Organizations continuously update their applications and services to keep them up to date with the technology. Modern applications stream data using APIs while delivering smooth performance. Large websites and applications fetch huge volumes of data and to get exactly what data they need is a complex task. 

GraphQL is a language designed for handling APIs requests that enable users to query, access, and manipulate data through an intuitive and flexible syntax. AWS Lambda is a serverless technology that makes it easier for users to run code in response to events. AWS Lambda GraphQL Integration helps Developers manage thousands of files and business logic.

It allows you to request only the data that is needed and a runtime for fulfilling those queries with your existing data. In this article, you will learn about the steps to set up AWS Lambda GraphQL Integration.

What is AWS Lambda?

AWS Lambda Logo - AWS Lambda GraphQL

AWS Lambda is an event-driven, serverless computing service provided by Amazon Web Services that lets users run their code without provisioning and managing any infrastructure or servers. 

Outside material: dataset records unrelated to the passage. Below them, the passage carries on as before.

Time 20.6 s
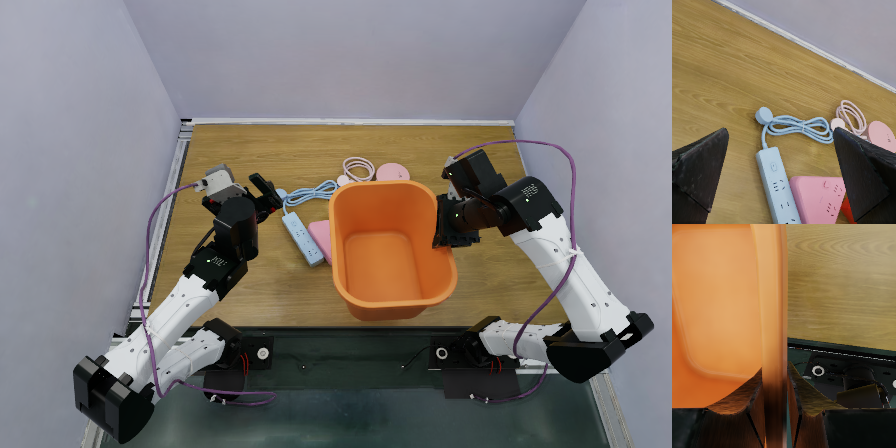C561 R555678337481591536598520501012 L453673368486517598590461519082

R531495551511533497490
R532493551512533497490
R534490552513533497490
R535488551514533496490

AWS Lambda runs the code in high availability compute infrastructure and manages all computing resources administration, maintenance, scaling, monitoring, and logging. Lambda allows users to run any type of application and service provided the code is in the language that Lambda supports.

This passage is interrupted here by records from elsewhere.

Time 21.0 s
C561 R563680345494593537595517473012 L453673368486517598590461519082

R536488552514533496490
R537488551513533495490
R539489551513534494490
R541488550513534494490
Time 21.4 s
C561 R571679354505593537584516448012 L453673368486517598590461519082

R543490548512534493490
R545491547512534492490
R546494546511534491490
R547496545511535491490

Key Features of AWS Lambda

AWS Lambda is an excellent tool when there is a requirement for serverless computing. A few key features of AWS Lambda are listed below: 

  • Functions Defined as Container Images: AWS Lambda allows users to user-preferred container image tooling, workflows, and dependencies to build, test, and deploy Lambda functions.
  • Lambda Extensions: You can use Lambda extensions to augment your Lambda functions. For example, use extensions to integrate Lambda with your favorite tools for monitoring, observability, security, and governance.
  • Function Blueprints: AWS Lambda provides function blueprints that provide sample code to use AWS Lambda with other third-party applications. Users can easily use the blueprints to customize and deploy their application in AWS Lambda.
  • Database Access: AWS Lambda manages a pool of database connections and relays queries from a function.  It allows functions to reach high concurrency levels without disturbing Database connections.
  • File Systems Access: AWS Lambda supports file system access through mounting. It allows users to mount Amazon Elastic File System to access the content securely and at high concurrency.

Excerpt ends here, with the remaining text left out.